孟文澜面露遗憾,却也不再追问,转而谈起南方一些有趣的耕作习俗,气氛似乎重新融洽。
然而,当孟文澜告辞离开后,林潇渺立刻唤来玄墨。
“此人可疑。查他底细,特别是与‘南边’、‘老君山’或‘瘴疠之地’可能的关联。”
玄墨点头:“我也觉得他最后那个问题有些刻意。已让人跟上去了。”
两日后,关于孟文澜的初步调查结果还未送回,另一条紧急情报却通过玄墨的隐秘渠道,先一步抵达。
情报来自南方,是玄墨早年安插在颖州的一名暗桩所发,用了最高级别的加密方式。
密信内容让书房内的气氛骤然降至冰点:
**“确认‘暗渊’于南疆‘瘴林’深处建立秘密据点,规模不明。近三月,频繁捕获活人及牲畜送入,未见产出。有可疑船只自海上秘密接运物资至该地,部分货箱标记与北境‘汇通商行’流失货物标记相似。另,据点内疑似进行某种‘种植’试验,所用土壤样本经秘密获取,检测含有高强度未知污秽残留,与北境提供之‘山魈’灰烬成分部分吻合。恐其正在尝试培育或催化某种‘污秽作物’或‘生物兵器’。南方多雨,水系复杂,若成,扩散之祸,恐远超北境。”**
信末还有一个附加消息:
**“据悉,‘暗渊’高层近期获一‘重要顾问’,似精通农事与奇技,身份神秘,代号‘青禾’。此人出现后,南疆据点活动明显加剧。”**
青禾?
林潇渺猛地想起那个气质儒雅、请教农桑的孟文澜。
难道……
“立刻确认孟文澜行踪!”玄墨厉声下令。
暗卫回报:孟文澜昨日离开农庄后,并未在附近村镇停留,直接雇车往南去了,中途换乘数次,轨迹刻意遮掩,现已失去踪迹。
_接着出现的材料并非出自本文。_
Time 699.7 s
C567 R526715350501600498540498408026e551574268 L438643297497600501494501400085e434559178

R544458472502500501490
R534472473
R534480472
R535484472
“好一个‘游学士子’!”林潇渺声音冰冷,“‘青禾’……南方瘴林试验……培育污秽作物……他们的计划,比我们想象的更庞大、更恶毒!”
她走到窗前,看着农庄内繁忙祥和的景象。北方“山魈”的袭击或许只是牵制或试探,南方的密林深处,正在酝酿着可能波及更广的生态灾难。
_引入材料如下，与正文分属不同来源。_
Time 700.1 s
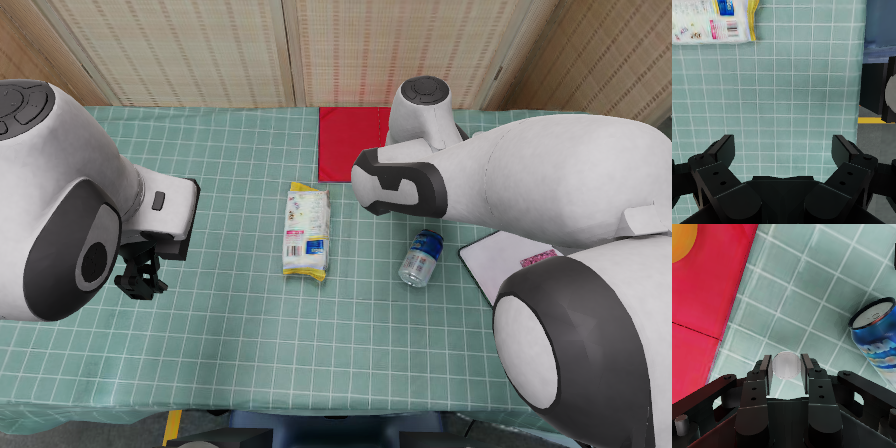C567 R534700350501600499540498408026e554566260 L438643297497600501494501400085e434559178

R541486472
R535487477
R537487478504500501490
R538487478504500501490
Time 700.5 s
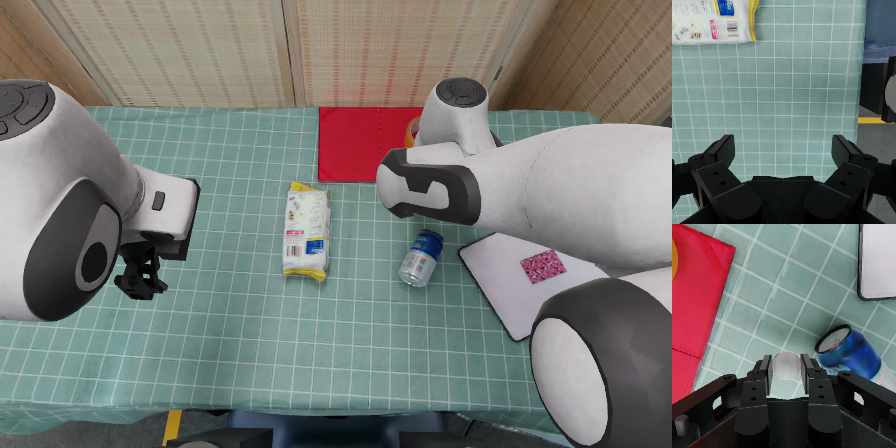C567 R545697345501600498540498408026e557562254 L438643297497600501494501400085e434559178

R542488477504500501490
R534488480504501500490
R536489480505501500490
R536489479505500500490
“玄墨,”她转过身,目光决然,“进京的计划要提前了。我们必须尽快面见燕王,拿到更高级别的授权和资源。南方的事情,不能只靠暗桩调查,需要朝廷力量介入,至少是遏制。而这边……”
她看向桌案上“皇商”的文书和“安乐乡君”的印鉴。
“我们得利用这身份,更快地推广‘真正的’良种和农法,抢占土地和人心,同时……让那些‘诱饵’更快地‘生效’。必须打乱‘暗渊’的节奏,在他们南方的‘作物’成熟扩散之前。”
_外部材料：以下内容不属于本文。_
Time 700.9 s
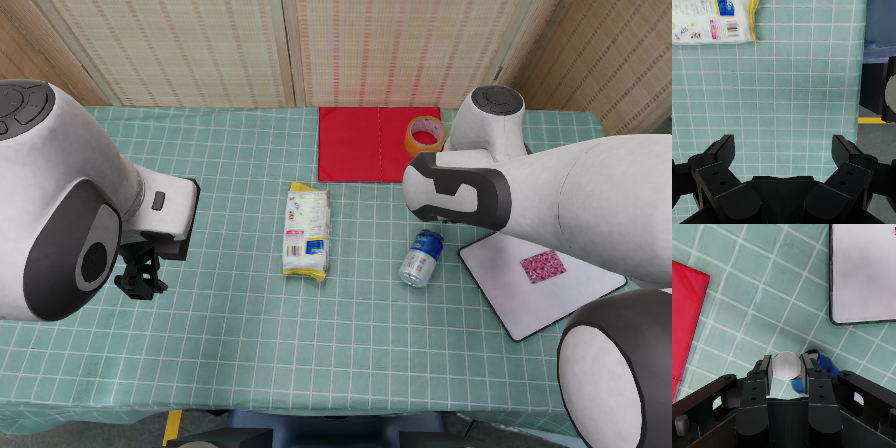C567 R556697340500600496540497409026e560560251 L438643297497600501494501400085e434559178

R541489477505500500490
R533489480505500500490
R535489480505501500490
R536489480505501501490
玄墨深知局势危急:“我立刻安排进京事宜,并加派人手往南方深入调查。农庄这边……”
“农庄会进入最高警戒状态,并开始‘播种’。”林潇渺打断他,眼神锐利如刀,“另外,给守山人村落和影七传信,我们需要召开一次紧急会议,范围扩大。有些情报,必须共享了。”
她顿了顿,低声道:“还有,查一下,南方瘴林那个据点所需的大量‘活物’和‘物资’,究竟是从哪些渠道、通过什么人输送进去的。‘汇通商行’恐怕只是冰山一角。”
直觉告诉她,一张无形的大网,正在南北同时张开。而“青禾”孟文澜的现身,或许意味着,“暗渊”对她的关注和算计,已经进入了新的、更危险的阶段。
这个刚刚获得“皇商”光环的农庄,还未享受片刻荣耀,便被推向了更大风暴的前沿。